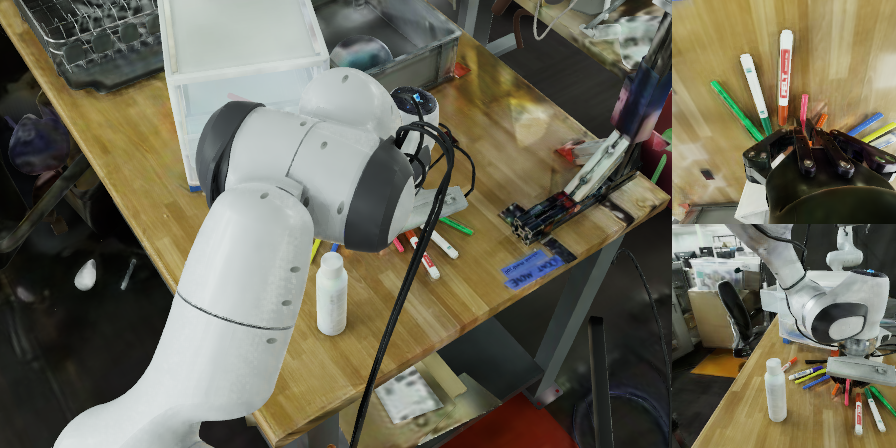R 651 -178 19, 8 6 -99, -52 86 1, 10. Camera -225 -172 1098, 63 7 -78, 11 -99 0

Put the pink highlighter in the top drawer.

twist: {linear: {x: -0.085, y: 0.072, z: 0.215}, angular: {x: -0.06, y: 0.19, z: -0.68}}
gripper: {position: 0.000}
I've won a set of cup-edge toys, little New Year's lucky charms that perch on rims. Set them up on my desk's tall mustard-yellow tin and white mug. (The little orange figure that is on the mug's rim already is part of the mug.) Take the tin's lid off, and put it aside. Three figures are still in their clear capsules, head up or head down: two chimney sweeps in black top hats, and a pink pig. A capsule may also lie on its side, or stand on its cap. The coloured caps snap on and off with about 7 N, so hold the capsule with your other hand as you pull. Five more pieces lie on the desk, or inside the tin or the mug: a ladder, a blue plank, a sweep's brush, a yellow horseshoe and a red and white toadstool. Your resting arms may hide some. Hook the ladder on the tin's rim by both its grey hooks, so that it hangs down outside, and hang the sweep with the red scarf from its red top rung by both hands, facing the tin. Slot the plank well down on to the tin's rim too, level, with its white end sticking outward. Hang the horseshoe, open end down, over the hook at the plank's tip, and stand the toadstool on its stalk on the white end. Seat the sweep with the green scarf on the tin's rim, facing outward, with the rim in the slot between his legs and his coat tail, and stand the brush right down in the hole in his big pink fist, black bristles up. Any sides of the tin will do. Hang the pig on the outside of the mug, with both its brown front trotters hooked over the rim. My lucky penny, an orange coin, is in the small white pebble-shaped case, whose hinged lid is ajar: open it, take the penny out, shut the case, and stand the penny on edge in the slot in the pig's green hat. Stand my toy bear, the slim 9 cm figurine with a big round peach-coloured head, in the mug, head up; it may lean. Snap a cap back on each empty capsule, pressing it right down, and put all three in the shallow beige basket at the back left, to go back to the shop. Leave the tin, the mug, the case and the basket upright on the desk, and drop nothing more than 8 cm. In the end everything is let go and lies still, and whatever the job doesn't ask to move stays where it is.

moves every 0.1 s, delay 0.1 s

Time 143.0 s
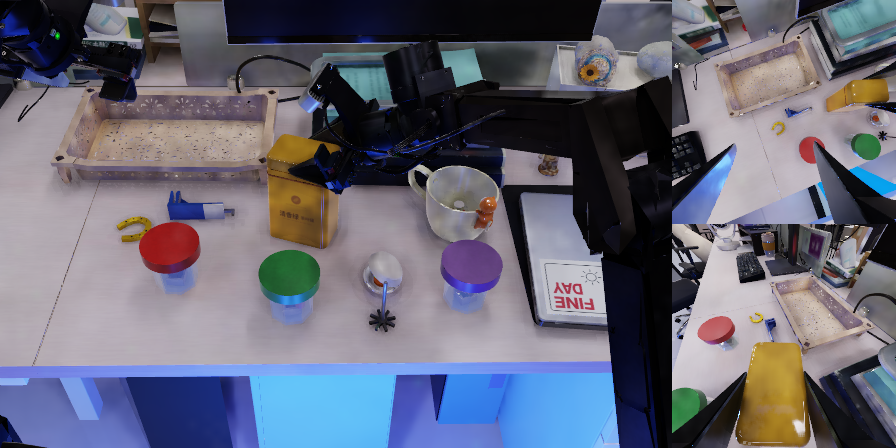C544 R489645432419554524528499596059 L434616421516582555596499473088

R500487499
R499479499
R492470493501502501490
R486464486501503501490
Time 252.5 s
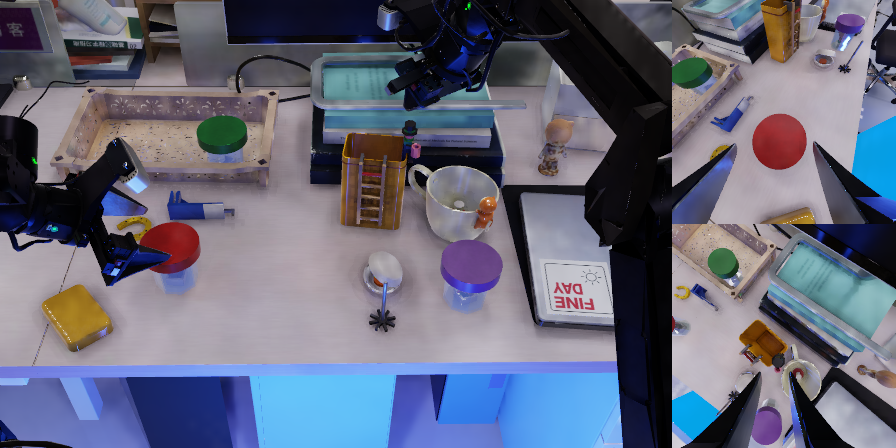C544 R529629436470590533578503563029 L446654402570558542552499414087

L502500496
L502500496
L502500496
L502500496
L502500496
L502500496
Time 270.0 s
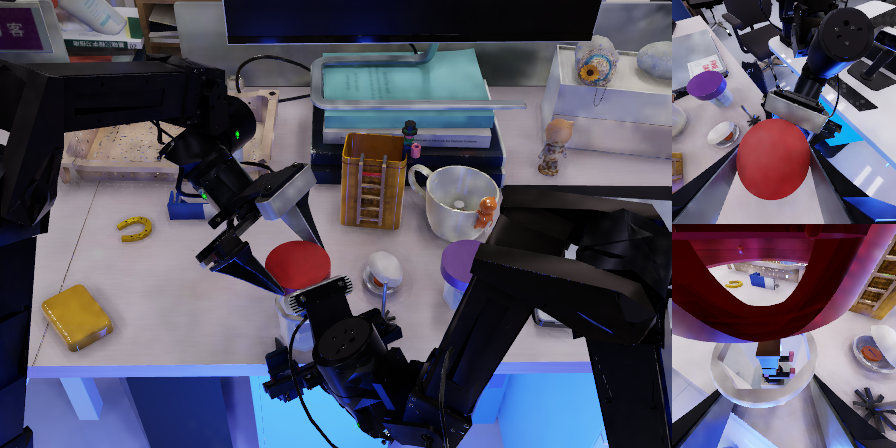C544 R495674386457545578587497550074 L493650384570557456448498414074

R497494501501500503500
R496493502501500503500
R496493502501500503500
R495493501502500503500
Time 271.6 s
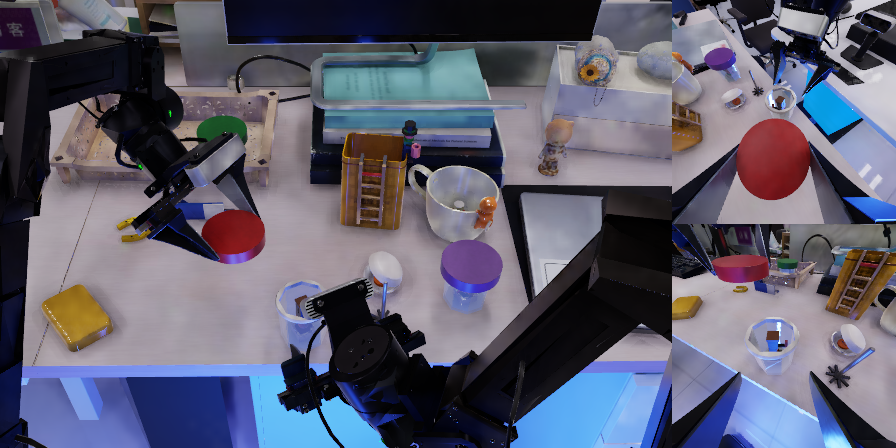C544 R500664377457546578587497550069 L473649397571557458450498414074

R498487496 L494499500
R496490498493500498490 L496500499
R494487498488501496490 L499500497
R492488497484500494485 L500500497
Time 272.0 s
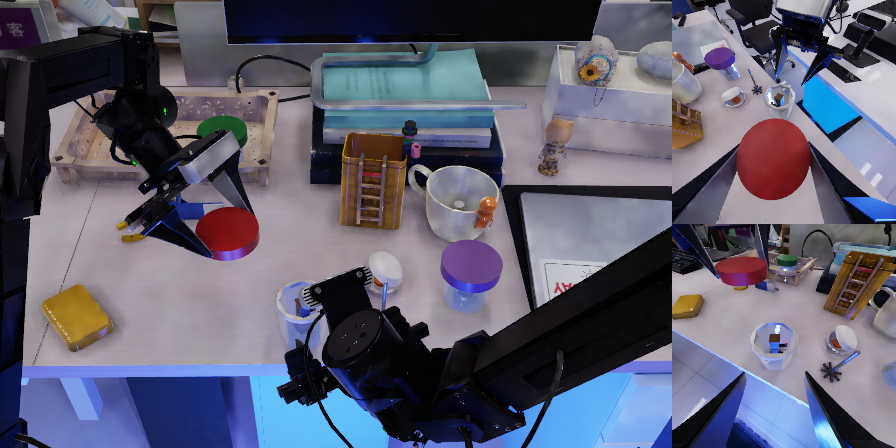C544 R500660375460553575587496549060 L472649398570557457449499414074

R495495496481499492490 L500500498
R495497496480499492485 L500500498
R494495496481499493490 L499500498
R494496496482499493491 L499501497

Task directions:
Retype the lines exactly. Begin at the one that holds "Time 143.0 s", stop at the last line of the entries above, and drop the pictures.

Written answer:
Time 143.0 s
C544 R489645432419554524528499596059 L434616421516582555596499473088

R500487499
R499479499
R492470493501502501490
R486464486501503501490
Time 252.5 s
C544 R529629436470590533578503563029 L446654402570558542552499414087

L502500496
L502500496
L502500496
L502500496
L502500496
L502500496
Time 270.0 s
C544 R495674386457545578587497550074 L493650384570557456448498414074

R497494501501500503500
R496493502501500503500
R496493502501500503500
R495493501502500503500
Time 271.6 s
C544 R500664377457546578587497550069 L473649397571557458450498414074

R498487496 L494499500
R496490498493500498490 L496500499
R494487498488501496490 L499500497
R492488497484500494485 L500500497
Time 272.0 s
C544 R500660375460553575587496549060 L472649398570557457449499414074

R495495496481499492490 L500500498
R495497496480499492485 L500500498
R494495496481499493490 L499500498
R494496496482499493491 L499501497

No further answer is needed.